“The name’s Plissken!”
Kurt Russell has played many memorable characters across his long, storied film career, but few are more iconic than the eyepatch-clad, submachine gun-toting, cigarette-smoking, jump-shot-making badass Snake Plissken. The former Special Forces operative cemented himself into the annals of history in Escape from New York and Escape from L.A. where he ventures into former metropolises-turned-maximum security prisons in order to execute high-level, top-secret missions. In short, he’s awesome, and now he can be a part of your home thanks to an amazing Sixth Scale Snake Plissken figure from Sideshow Collectibles.
Here’s what it looks like on Sideshow’s website:
According to Sideshow, the insanely detailed figure comes with the following:
– One (1) Revolver with scope
– One (1) SMG with removalbe silencer and scope
– One (1) Sculpted pistol and SMG holsters
– One (1) Wrist Timer
– One (1) Wrist Tracker
– Three (3) Shurikens
– One (1) Homing Device
– One (1) Radio
– One (1) Cigarette
– Detailed Jacket and Clothing
– Various alternately posed hands
– Hand holding nuclear fusion information cassette tape
They weren’t joking — there’s a metric ton of stuff in there. Here’s a gallery of what it was like as I unboxed the li’l guy:
The amount of detail and accessories is quite staggering, actually. You can unbutton little snaps on his jacket and holsters, swap out hands and make them hold accessories as needed, and even adjust the notches on his belt. Just be careful when you bend his legs though. When I was testing the leg articulation, I discovered that Snake’s pants had slid down, giving one of the greatest badasses in cinema history a hilarious case of plumber’s crack. To whomever at Sideshow insisted on including this feature, I salute you.

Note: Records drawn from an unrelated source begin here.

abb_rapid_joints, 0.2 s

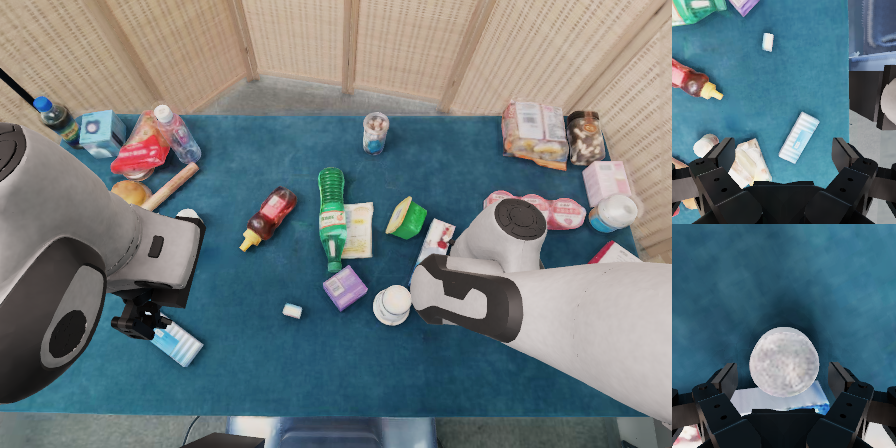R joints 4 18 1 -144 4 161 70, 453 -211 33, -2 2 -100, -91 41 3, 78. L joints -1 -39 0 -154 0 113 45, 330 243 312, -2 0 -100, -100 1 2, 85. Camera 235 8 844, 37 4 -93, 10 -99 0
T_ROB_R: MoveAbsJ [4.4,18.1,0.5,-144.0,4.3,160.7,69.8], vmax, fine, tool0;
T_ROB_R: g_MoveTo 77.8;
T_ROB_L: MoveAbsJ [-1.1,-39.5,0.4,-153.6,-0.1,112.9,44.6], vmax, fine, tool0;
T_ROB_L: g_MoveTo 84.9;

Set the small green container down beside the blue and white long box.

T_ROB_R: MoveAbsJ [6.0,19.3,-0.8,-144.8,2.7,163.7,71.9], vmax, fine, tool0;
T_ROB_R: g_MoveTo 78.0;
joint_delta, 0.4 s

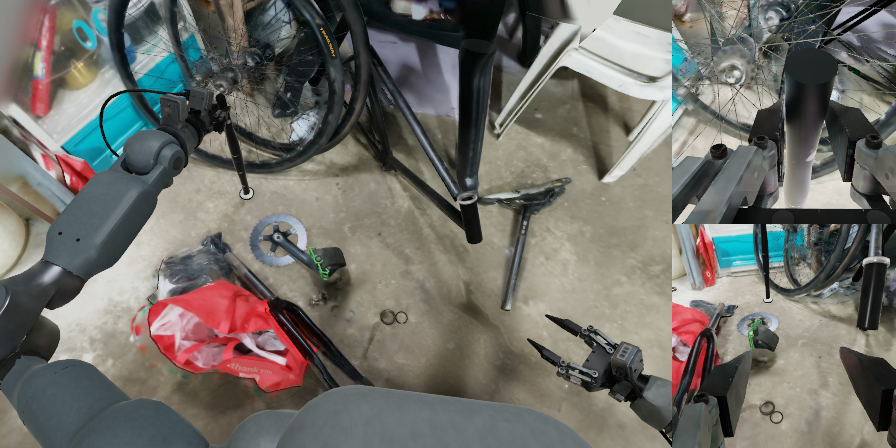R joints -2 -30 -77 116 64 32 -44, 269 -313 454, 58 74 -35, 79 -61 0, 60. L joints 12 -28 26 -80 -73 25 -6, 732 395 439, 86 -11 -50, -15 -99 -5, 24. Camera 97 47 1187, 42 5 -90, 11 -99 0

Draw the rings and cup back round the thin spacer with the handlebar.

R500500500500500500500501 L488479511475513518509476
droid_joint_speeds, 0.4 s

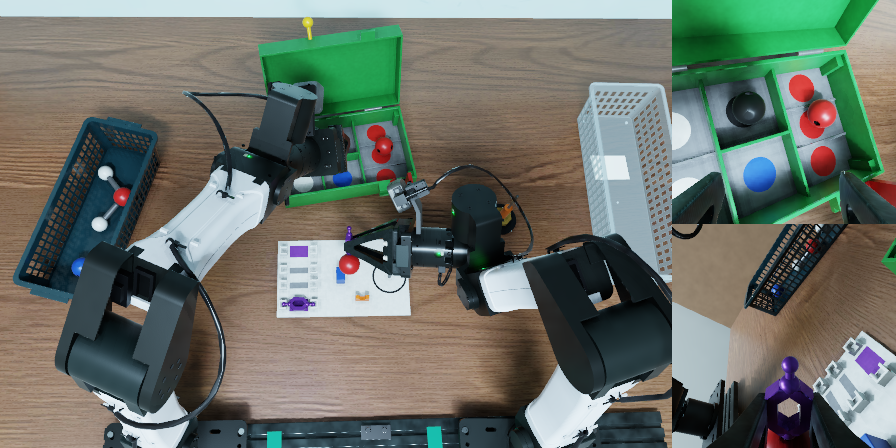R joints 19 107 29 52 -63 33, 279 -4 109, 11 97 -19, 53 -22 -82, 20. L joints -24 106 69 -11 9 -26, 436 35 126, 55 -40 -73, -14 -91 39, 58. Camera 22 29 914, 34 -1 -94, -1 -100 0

The Snake Plissken Sixth Scale Figure retails for $159.99 and is available now. If you’re a fan of Escape From New York/L.A. or simply just want a tiny Kurt Russell in your life, this is a must-have. If you’re freaked out by having an envelope of tiny disembodied hands and weapons labeled “Snake Parts”, then maybe it’s not your cup of tea. But then again, Snake Plissken doesn’t give a f–k about your cup of tea.